My hunch is that the different oils and acids that relate to unique flavors in each hop will optimally make their way into the beer via different methods. I.e. The fruit flavor of citra and Amarillo may soak in better under hot conditions rather than cold. Note that this is just an example pulled out of my arse, but you might get my drift
 
BeerSmith has a good article about late hopping and the boiling point temperatures of the various hop oils. Myrcene is the lowest at 147*F.
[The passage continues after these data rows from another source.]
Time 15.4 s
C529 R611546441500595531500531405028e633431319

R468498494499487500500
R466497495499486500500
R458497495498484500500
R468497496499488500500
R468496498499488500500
http://beersmith.com/blog/2013/01/21/late-hop-additions-and-hop-oils-in-beer-brewing/

Nice article, and thanks to all who contributed to this thread. Tried this method last night for the first time with a Mosaic IPA. By a happy accident I cooled my wort a little more than expected post-boil and ended up steeping my "0 minute" additions at 145° for 80 minutes. I had plenty of bitterness from my FWH, so I was only looking for flavor and aroma in the hop stand, so it all worked out! The gravity sample was miles beyond any hop flavor I've tasted so far in one of my beers. Can't wait to taste this. Here's my hop schedule in case anyone is interested.

Hops
Amount IBU's Name Time AA %
2.00 ozs 48.73 Nugget First Wort 12.30
1.00 ozs 17.99 Simcoe 30 mins 13.00
2.00 ozs 0.00 Mosaic 0 mins 11.60
1.00 ozs 0.00 Simcoe 0 mins 13.00
1.00 ozs 0.00 Nugget 0 mins 12.30
2.00 ozs (dry) Mosaic 4 days 11.60
1.00 ozs (dry) Simcoe 4 days 13.00
 
Definitely great thread!

We brewed a DIPA yesterday as part of our "Extending the Seasons" class and used 1oz of Cascade (pellet) @ 165F and then went through 2oz of leaf (hop rocket)

As far as getting the best hop aroma around flameout, what temp does everyone use for the hop rocket/back?
 
Definitely great thread!

We brewed a DIPA yesterday as part of our "Extending the Seasons" class and used 1oz of Cascade (pellet) @ 165F and then went through 2oz of leaf (hop rocket)

As far as getting the best hop aroma around flameout, what temp does everyone use for the hop rocket/back?

I've never used one. Do you have good results? I figure that cold hopping before fermentation results in a loss of flavor due to carbonation. That's the urban legend anyways. I'm thinking of doing a controlled experiment to prove/disprove
 
I've never used one. Do you have good results? I figure that cold hopping before fermentation results in a loss of flavor due to carbonation. That's the urban legend anyways. I'm thinking of doing a controlled experiment to prove/disprove

Definitely keep us posted. I've gotten great flavor and aroma from late additions without dry hopping but it seems unpredictable.
 
The lower the temperature, the longer it takes to extract the aromatic oils. So a hop stand at 140* for 20 minutes might be similar to a hop stand at 110* for 45 minutes or a hop stand at 160* for 10 minutes.

He didn't recommend a time period for a hop stand at 110*. Damn it!